Comedy Central a créé une installation sous-marine élaborée pour donner l’impression qu’un cochon avait sauvé une chèvre en train de se noyer. Les gens ont cru que la vidéo était réelle et l’ont massivement partagée. Sur la chaîne YouTube Comedy Central. Archivé le 6 septembre 2019.Capture d’écran de l’auteure.

Enfin, tournons nous vers l’avenir du contenu fabriqué. La prochaine vague sera le fruit de l’intelligence artificielle, autrement connue sous le nom de « deepfakes ». Nous avons vu ce qu’il est possible de faire avec le deepfake de Jordan Peele dans lequel il a créé une version du président Obama.

Et plus récemment, nous avons vu des documentaristes créer un clip de Mark Zuckerberg en guise de test pour voir si Instagram le retirerait.

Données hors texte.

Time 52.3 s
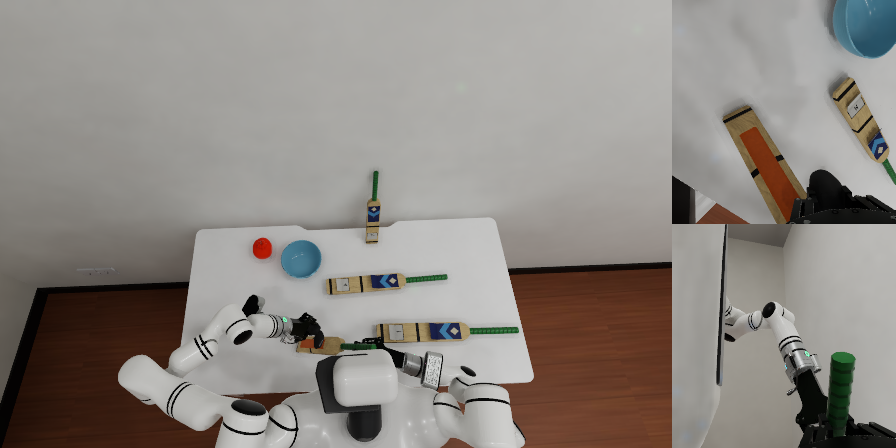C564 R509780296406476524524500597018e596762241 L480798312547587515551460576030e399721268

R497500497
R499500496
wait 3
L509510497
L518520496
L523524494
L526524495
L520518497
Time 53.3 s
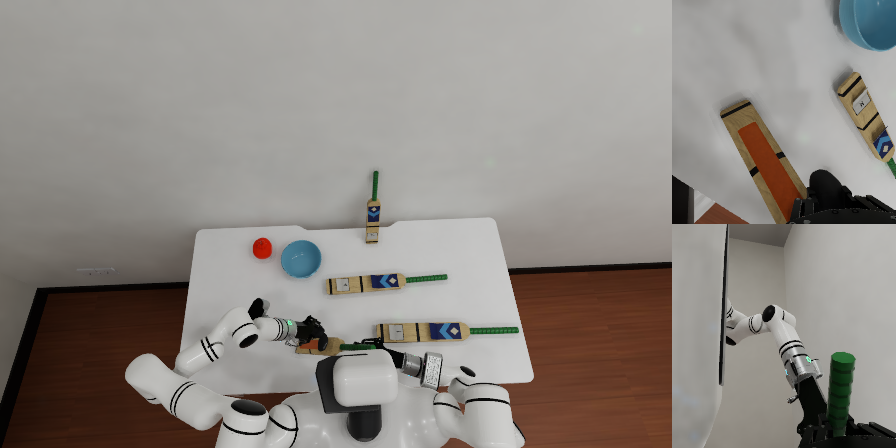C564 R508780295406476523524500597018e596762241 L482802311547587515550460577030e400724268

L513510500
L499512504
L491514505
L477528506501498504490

Ironie du sort, alors qu’Instagram avait déclaré que la vidéo n’avait pas enfreint leurs politiques, CBS avait fini par signaler le contenu, arguant qu’il s’agissait de contenu imposteur car leur logo était utilisé (voir chapitre 4).

Un clip fabriqué de Mark Zuckerberg n’a pas été retiré par Facebook, mais CBS a signalé le contenu qui utilisait leur logo. Archivé le 6 septembre 2019.

Conclusion

Le désordre informationnel est un sujet complexe. Certaines formes pourraient être décrites comme une pollution de l’information de bas niveau -des titres « pièges à clics », des légendes bâclées ou une satire qui plaisante – mais certaines sont sophistiquées et profondément trompeuses

Afin de comprendre, d’expliquer et de relever ces défis, le langage que nous utilisons est important. La terminologie et les définitions sont importantes.

Comme ce guide l’a démontré, il existe de nombreux exemples des différentes façons dont le contenu peut être utilisé pour piéger, tromper et manipuler. Plutôt que de les voir comme un tout, décomposer ces techniques peut aider votre rédaction et votre public à mieux comprendre les défis auxquels nous sommes désormais confrontés.